Achard syndrome is a syndrome consisting of arachnodactyly, receding lower jaw, and joint laxity limited to the hands and feet. Hypermobility and subluxations of the joints, increased lateral excursion of the patellas and other findings reflect the increased ligament laxity. It is not clear if it is a distinct entity.


  • Small thumbs
  • Joint laxity in hands
  • Joint laxity in feet
  • Brachycephaly
  • Short mandibular rami
  • Slender body
  • Long body
  • Long narrow skull
  • Prominent ears
  • Arched palate
  • Long arms
  • Long legs
  • Long slender fingers
  • Kyphoscoliosis
  • Concave chest
  • Flat feet
  • Hammer toes
  • Subcutaneous fat scanty
  • Hyperextensible foot joints
  • Hyperextensible hand joints
  • Joint dislocations
  • Hypotonia
  • Nearsightedness
  • Crossed eyes
  • Myosis
  • Rapid involuntary eye movements
  • Dislocation of eye lens
  • Tremulous iris
  • Cataract
  • Coloboma
  • Heart valve deformities
  • Septal defects
  • Dilatation of aortic root
  • Dilatation of ascending aorta
  • Aorta valve incompetence
  • Aortic dissection
  • Aneurism of pulmonary arteries
  • Pulmonary defects
  • Kidney defects
  • Vertebral fusion
  • Cleft lip
  • Cleft palate
  • Jaw abnormalities


Achard syndrome is a collection of birth defects that are thought to be due to a gene mutation or defect. It is inherited as an autosomal dominant trait of chromosome 15. It's caused by mutations in gene fibrillin-1, producing changes in elastic tissues, especially of the aorta, eye, and skin. Mutations of fibrillin-1 also cause overgrowth of long bones.

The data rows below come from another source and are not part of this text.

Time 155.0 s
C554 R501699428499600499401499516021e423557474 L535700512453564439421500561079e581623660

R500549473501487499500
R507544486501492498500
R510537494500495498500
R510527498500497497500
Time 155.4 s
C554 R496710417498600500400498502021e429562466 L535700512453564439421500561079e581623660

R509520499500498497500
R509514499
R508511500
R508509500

In 85% of patients with this disease, the family history confirms Marfan syndrome in one parent as well. In the remaining 15%, a negative family history suggests a fresh mutation, possibly from advanced paternal age.

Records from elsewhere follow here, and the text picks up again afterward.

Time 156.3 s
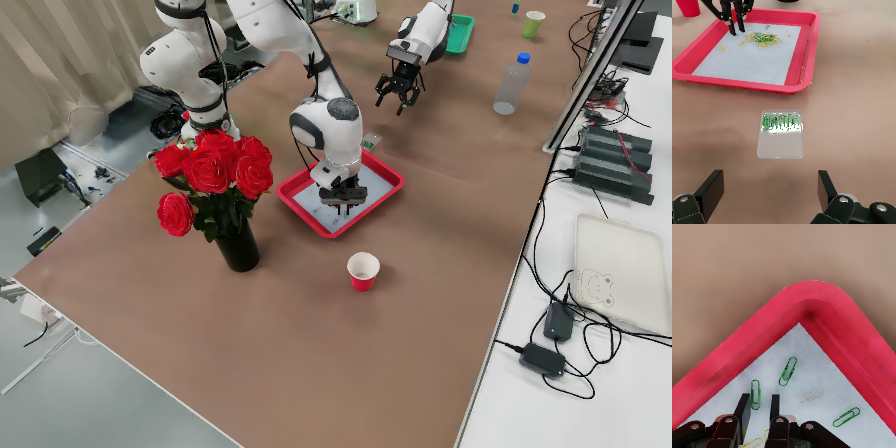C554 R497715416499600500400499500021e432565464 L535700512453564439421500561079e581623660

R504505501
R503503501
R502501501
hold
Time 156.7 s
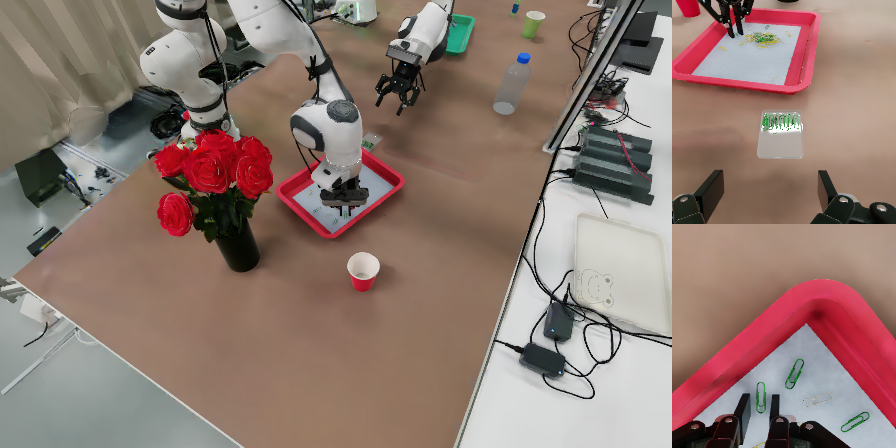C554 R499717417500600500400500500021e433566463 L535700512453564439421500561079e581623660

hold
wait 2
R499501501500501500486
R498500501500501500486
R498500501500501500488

Attempts to stop the degenerative process have met with little success. Therefore, treatment of Marfan syndrome is basically aimed at relieving symptoms — for example, surgical repair of aneurysms and ocular deformities. In young patients with early dilation of the aorta, prompt treatment with beta-adrenergic blockers may decrease ventricular ejection and protect the aorta; extreme dilation requires surgical replacement of the aorta and the aortic valve. Steroids and sex hormones have been successful (especially in girls) in inducing precocious puberty and early epiphyseal closure to prevent abnormal adult height. Genetic counseling is important, particularly because pregnancy and resultant increased cardiovascular workload can produce aortic rupture.